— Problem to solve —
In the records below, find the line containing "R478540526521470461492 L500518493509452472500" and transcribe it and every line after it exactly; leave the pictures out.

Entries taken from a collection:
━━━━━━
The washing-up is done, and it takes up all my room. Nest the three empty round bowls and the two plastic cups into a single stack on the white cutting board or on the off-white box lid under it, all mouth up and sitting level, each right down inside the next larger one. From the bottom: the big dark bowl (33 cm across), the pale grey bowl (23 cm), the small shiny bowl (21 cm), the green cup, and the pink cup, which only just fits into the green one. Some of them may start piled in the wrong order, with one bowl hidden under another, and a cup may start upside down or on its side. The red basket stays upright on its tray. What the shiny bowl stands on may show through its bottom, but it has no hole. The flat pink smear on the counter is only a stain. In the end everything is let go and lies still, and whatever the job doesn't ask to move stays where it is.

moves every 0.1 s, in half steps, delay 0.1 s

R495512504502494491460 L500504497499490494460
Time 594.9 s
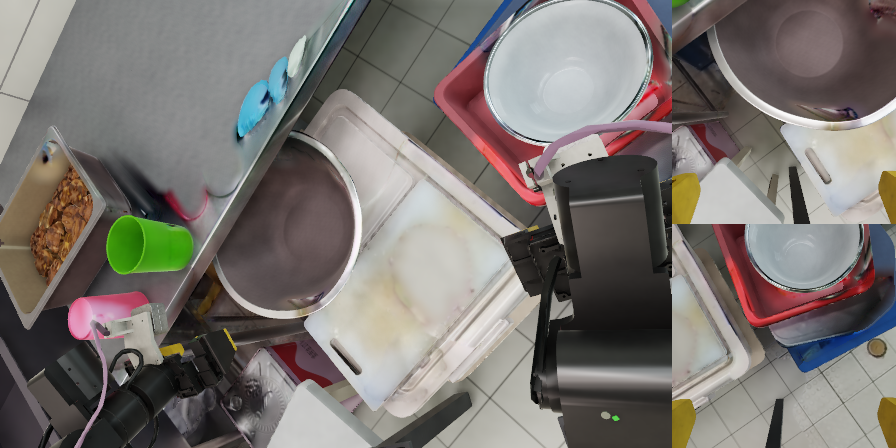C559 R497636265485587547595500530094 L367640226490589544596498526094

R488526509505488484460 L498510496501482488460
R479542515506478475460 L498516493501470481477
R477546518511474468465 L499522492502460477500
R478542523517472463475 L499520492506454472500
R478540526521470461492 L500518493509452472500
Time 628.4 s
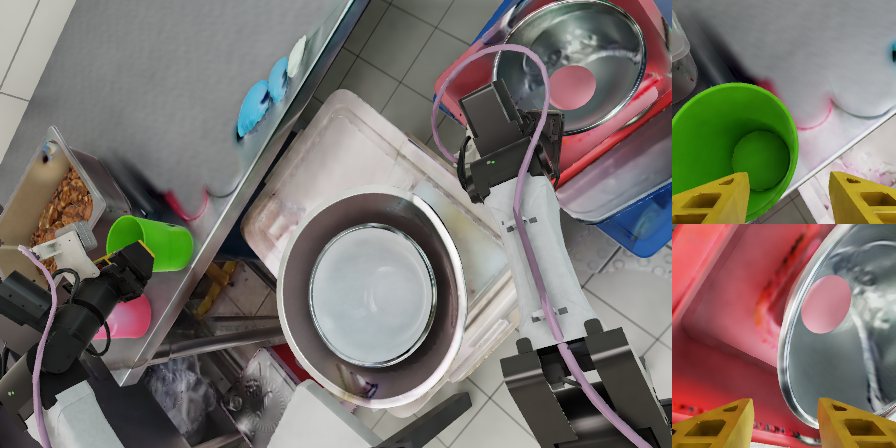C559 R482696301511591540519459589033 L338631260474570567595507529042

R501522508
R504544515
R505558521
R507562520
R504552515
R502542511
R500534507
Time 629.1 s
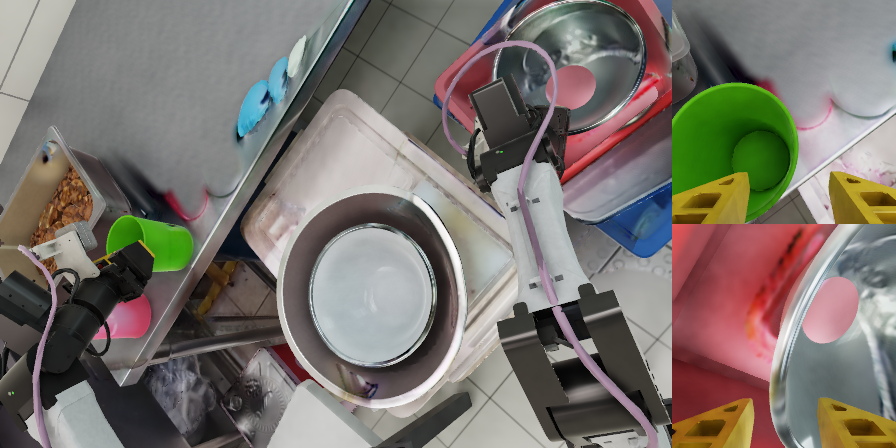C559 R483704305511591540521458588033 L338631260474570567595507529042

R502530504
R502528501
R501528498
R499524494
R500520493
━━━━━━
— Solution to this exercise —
R478540526521470461492 L500518493509452472500
Time 628.4 s
C559 R482696301511591540519459589033 L338631260474570567595507529042

R501522508
R504544515
R505558521
R507562520
R504552515
R502542511
R500534507
Time 629.1 s
C559 R483704305511591540521458588033 L338631260474570567595507529042

R502530504
R502528501
R501528498
R499524494
R500520493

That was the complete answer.